SAN FRANCISCO (AP) — Federal officials on Monday charged the former head of the nation's largest pension fund and one of his business associates with falsifying documents and other charges in a long-running influence peddling and bribery investigation.

A grand jury in San Francisco charged Federico Buenrostro Jr. and Alfred Villalobos, and they were booked and released on bond Monday after briefly appearing in court.

Ex-CalPERS CEO, Board Member Charged With Fraud

Buenrostro, 64, served as CEO of the California Public Employees' Retirement System from late 2002 until June 2008. Villalobos, 69, served on the CalPERS board and is a former vice mayor of Los Angeles.

The indictment alleges the two conspired to fabricate documents that certified to federal regulators that Villalobos' firm had obtained required "investor disclosure letters" from CalPERS to serve as a "transfer agent." The indictment charges that the falsified documents allowed Villalobos to reap $14 million in fees for serving as a middleman between CalPERS and a prominent investment firm handling $3 billion in CalPERS' money.

The two have already been sued by state and federal officials.

The Securities and Exchange Commission alleged in its 2012 lawsuit that the pair fabricated documents to trick investment firm Apollo Global Management into paying fees to Villalobos' firms for helping sell securities.

The documents had a fake CalPERS logo and gave Apollo the false impression that the pension system, before investing, had properly reviewed and signed fee disclosure letters, the SEC said.

The fabrication allegedly occurred in January 2008, when Buenrostro was CEO of CalPERS, which runs a $255 billion fund for more than 1.6 million California employees, non-teaching school employees, local government workers and their dependents.

Buenrostro's lawyer Bill Kimball didn't return a phone call seeking comment.

Villalobos' previous law firm dropped him as a client after he filed for bankruptcy and could no longer afford to pay the firm's fees.
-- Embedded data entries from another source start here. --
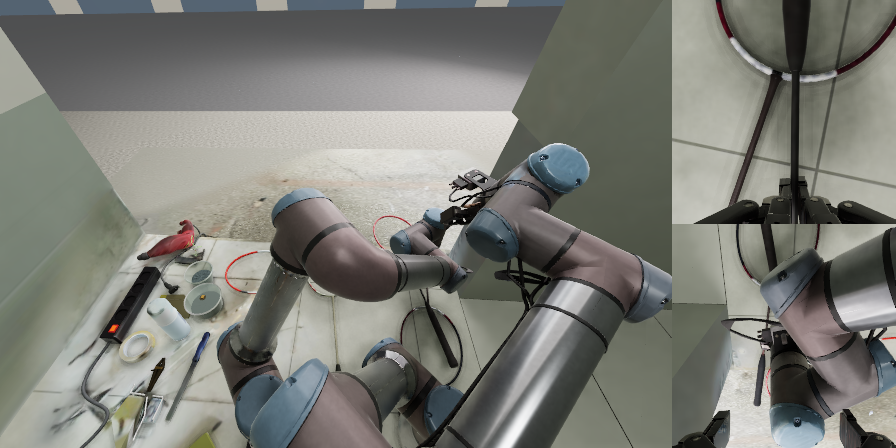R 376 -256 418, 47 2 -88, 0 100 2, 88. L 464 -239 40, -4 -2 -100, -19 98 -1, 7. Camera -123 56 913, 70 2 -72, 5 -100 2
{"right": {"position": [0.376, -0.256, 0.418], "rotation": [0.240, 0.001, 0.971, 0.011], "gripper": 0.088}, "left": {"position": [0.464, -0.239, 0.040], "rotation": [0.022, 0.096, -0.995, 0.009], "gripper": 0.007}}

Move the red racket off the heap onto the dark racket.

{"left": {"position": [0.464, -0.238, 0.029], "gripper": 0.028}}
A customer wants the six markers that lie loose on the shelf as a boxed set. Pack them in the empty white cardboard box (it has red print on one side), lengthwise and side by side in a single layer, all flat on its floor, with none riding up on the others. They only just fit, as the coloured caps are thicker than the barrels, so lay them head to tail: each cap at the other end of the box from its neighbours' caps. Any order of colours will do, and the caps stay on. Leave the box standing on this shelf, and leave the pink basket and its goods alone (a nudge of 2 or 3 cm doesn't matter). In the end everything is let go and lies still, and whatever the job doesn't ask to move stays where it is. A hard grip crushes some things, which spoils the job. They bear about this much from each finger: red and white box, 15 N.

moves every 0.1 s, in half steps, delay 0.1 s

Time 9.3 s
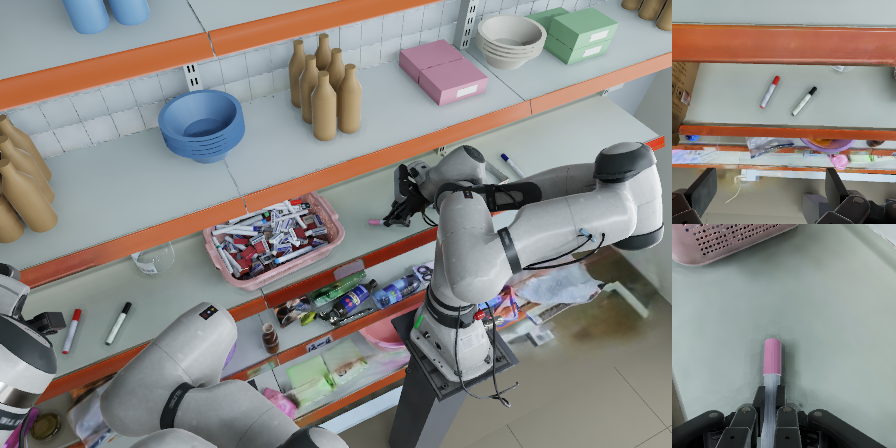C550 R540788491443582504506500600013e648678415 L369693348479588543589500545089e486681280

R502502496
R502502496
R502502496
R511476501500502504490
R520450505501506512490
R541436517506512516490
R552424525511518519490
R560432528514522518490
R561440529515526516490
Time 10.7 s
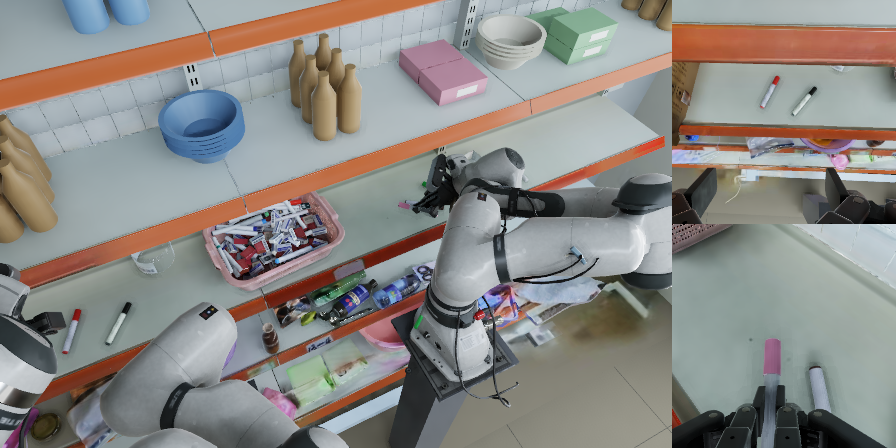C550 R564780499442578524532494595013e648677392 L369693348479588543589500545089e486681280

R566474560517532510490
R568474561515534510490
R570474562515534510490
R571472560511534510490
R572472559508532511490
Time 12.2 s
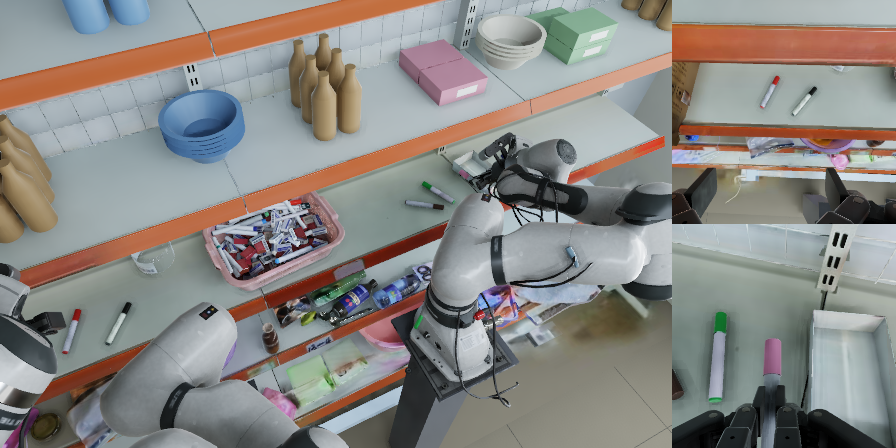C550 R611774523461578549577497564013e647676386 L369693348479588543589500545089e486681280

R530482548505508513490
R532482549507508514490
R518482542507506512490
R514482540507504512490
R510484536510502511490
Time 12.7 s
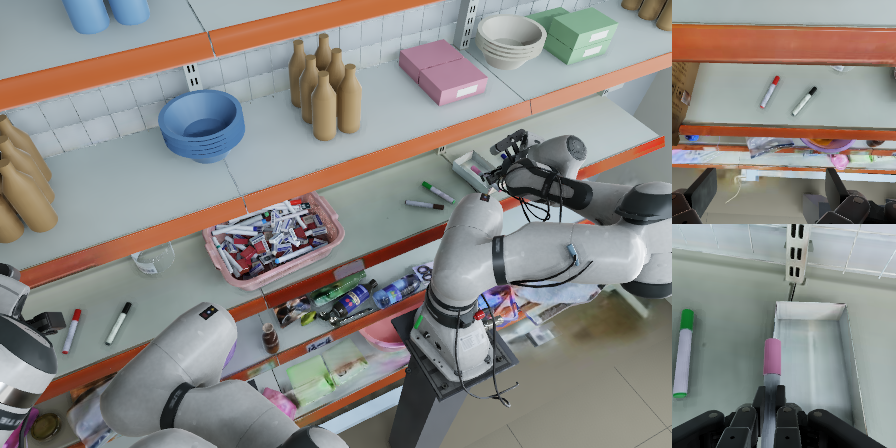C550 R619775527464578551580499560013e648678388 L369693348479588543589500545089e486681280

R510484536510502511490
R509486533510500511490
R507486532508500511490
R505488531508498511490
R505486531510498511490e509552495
He couldn't be reached Monday.

CalPERS said the scandal prompted it to adopt a long list of reforms including limiting middlemen's fees and limiting gifts to staff and board members from firms doing business with the pension fund.

"We are extremely pleased that law enforcement authorities are moving to hold individuals accountable for activities which violate the public trust," said Rob Feckner, president of the CalPERS board. "This is a long-awaited indictment of two former officials, and is another step on the road toward justice for California's taxpayers, public employees and for all of CalPERS staff and stakeholders."